電子図書館の思想ってほぼほぼ慶應通信で習った図書館情報学のまんまじゃん。もしかしてこの先生が一人で開発したんじゃないか?で、そのうえで電子図書館は人間の知識の集積だけど、人間の頭脳はそんなもんやないと考えてらっしゃる。感情と他人への理解がまだまだ難しいと。たしかに「音楽・情報・脳」の講義でもあったように、感情が理性の上部フィードバック機構だという現代脳科学の立場からすると、コンピュータってのはせいぜい理性の世界の限定された世界しか対応できてないしね。まだまだ人間優位は揺るがなさそう。

参考: 音楽・情報・脳(’17)

先生はやりたいことをとことん追求せよと。数年でできる研究もいいが何十年もかけて追及するべきテーマを持つといいとのこと。先生は50年言語処理を研究してきた。50年ってスゲーわ。今私が50年研究できるテーマを持てるか?それは何だろう?

放送大学全科目感想 005 著作権法(’18)

  • 情報コース、社会と産業コース
  • ラジオ授業
  • 作花文雄先生(元文化庁審議官、弘前大学副学長・東京事務所長、現放送大学客員教授)著作権法の本を昔から書いていらっしゃる先生です
  • 難易度  ★★★★☆
  • おすすめ度 ★★★★☆

※注意:本講義は2022年に改訂される予定です

著作権の諸ルールを解説したあと、国際問題や制度の歴史にまで触れるかなり手の広い科目。そもそも著作権法は細かい規定が多く分厚い法で、放送大の科目としてはかなり分量が多い。法学に馴染みがないと苦労するだろう。

財産権の特別法たる著作権においても、他の法分野と同様に、曖昧なルールを判例や法改正によって徐々に明確にしていくという典型的プロセスの積み重ねがされてきたことがわかる。無駄に複雑な規定が目白押しなのは、著しい技術発展のせいで法概念の創出が間に合わないせいだろう。

第1回

概説から。知財法内の著作権の位置づけや役割について。まず全体から学ぶのがよいとのこと。細かいところから学んでもよくわからん。作花先生いい声してる。

不動産や動産は有体物で、独占的所有権がある。知的財産権も独占的所有権があるが物理的所有ができない。また、無断で違法にに利用しやすい。これを保護するために法的環境を整える必要がある。保護されないなら知的成果物を生み出すインセンティブが働かない。産業発展のために保護の仕組みが必要。また、公正な利用も必要だから、バランスをとった法律にしないといけない。

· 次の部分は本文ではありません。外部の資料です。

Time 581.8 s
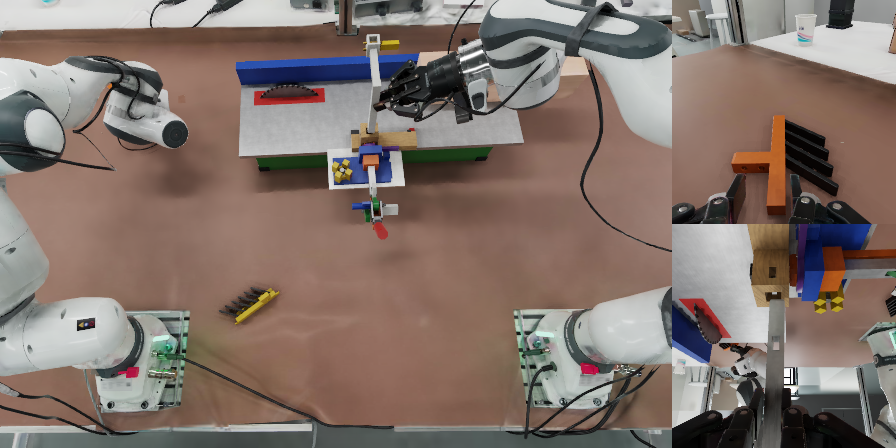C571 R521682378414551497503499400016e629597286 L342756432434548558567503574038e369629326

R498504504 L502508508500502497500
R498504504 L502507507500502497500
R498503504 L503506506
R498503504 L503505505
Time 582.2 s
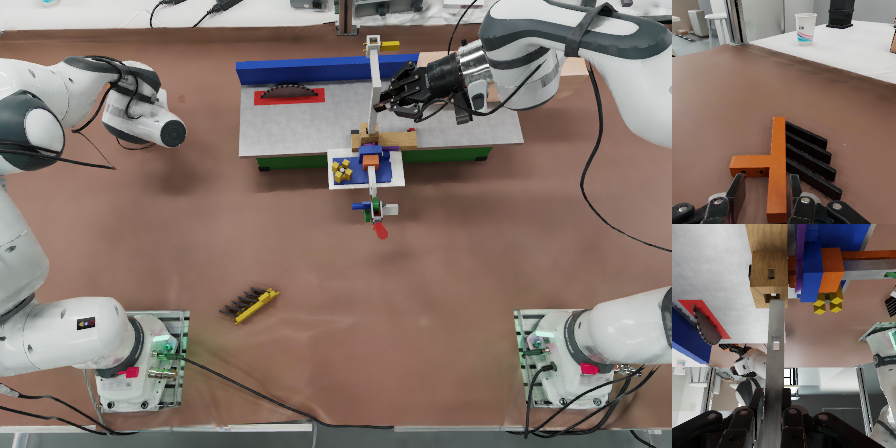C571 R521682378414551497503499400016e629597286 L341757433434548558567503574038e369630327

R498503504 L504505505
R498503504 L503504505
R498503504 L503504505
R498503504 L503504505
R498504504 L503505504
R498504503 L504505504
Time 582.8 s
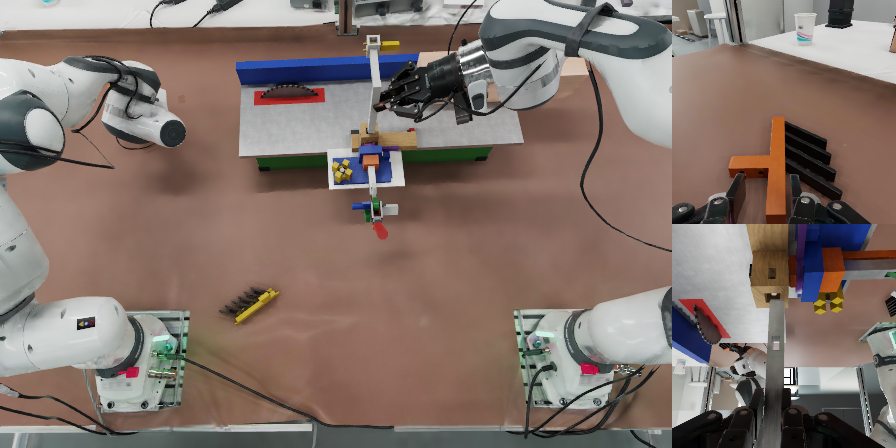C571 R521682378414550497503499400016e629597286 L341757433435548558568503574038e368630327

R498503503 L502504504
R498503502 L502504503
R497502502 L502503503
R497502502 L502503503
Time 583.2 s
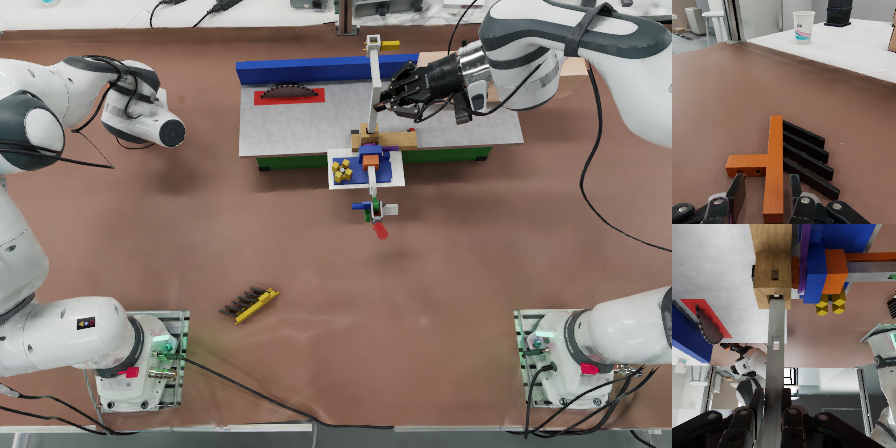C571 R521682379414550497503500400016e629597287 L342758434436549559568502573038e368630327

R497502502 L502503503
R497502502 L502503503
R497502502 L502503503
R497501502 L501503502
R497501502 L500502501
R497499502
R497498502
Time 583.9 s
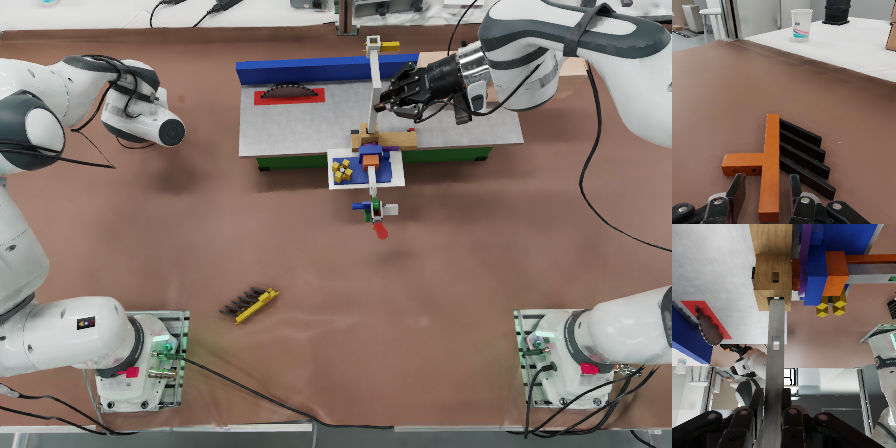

著作権法は創作的な表現物を保護する。他には特許や実用新案、半導体の回路配置に関する法律(略称不明)、種苗法などがある。

商標、不正競争防止は公正利用のための法律。H26に色彩、音の商標が登録できるようになった。商標は創作的でなくてもいい。識別性があればいい。他にもH26に地理的表示が保護されるようになった。GIマークという。不競法は誤認混同の禁止のほか営業秘密を保護する。判例においては複数の法律が関係することが多い。

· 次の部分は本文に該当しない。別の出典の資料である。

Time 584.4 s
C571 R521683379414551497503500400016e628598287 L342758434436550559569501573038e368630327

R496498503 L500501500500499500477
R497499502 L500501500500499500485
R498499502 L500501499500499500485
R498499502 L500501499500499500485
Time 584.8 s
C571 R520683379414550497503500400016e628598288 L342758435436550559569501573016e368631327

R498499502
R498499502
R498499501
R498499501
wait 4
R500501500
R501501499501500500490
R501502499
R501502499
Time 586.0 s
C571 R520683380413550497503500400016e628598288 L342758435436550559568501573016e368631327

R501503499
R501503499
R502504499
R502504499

排他的権利について。著作権は排他的。自分だけが利用できることを言う。他者は許諾、ライセンスが必要。対世的で物権的。違反すれば刑事民事の責任を負う。

適正利用について。利用全部に権利が及べば円滑な利用が妨げられ、社会にとって望ましくない。なので、権利の及ぶ範囲が各法律で定められている。著作権なら演奏とか公衆送信とか。

著作権の対象。絵画とか論文とか。創作性があるものを対象とする。社会の変化に伴い著作権法も発展する。情報社会での保護と利用の調和が大事。株価とかデータそのものは広く利用されるべきだから保護はいらないよね。場合によっては対価をあげることも必要かも。クリエイティブなものは保護されないと時間・労力をかけることが困難になる。

著作権は既得権益か。規制緩和すると短期的には便利になるかもしれないが、長期的には優れたコンテンツを阻害するでしょ。創造活動は先人が昔から積み重なった上に成り立つものだから、権利が広すぎるもの問題。バランスが大事。

著作権の構造。著作物を創作したのが著作者。複数人で作った場合、職務で作った場合、委託された場合は誰が著作者か?権利主体となるのは(図を参照)著作隣接権者という人もいる。実演家とかレコード製作者(音を固定した人)とか。演奏や放送は準創作活動といえる。出版権は著作者の契約で設定される。違法な出版物を差し止めできたりする。

保護対象物。著作者なら著作物。実演家なら実演。レコード製作者ならレコード(CD以外も全部)。放送の場合、番組ではなく、映画や映像などが保護される(?)。

著作権の独占権としての性質について。特許は絶対的独占権で、複数人が同じ特許を受けることができない。著作権は相対的独占権で、結果として同じ著作物ができても、どちらも著作者になれる(でも結果として同じになったことの主張は簡単ではない)。利用については、あらゆる排他的権利を行使できそうだけど、実際は利用態様が一つ一つ規定されている。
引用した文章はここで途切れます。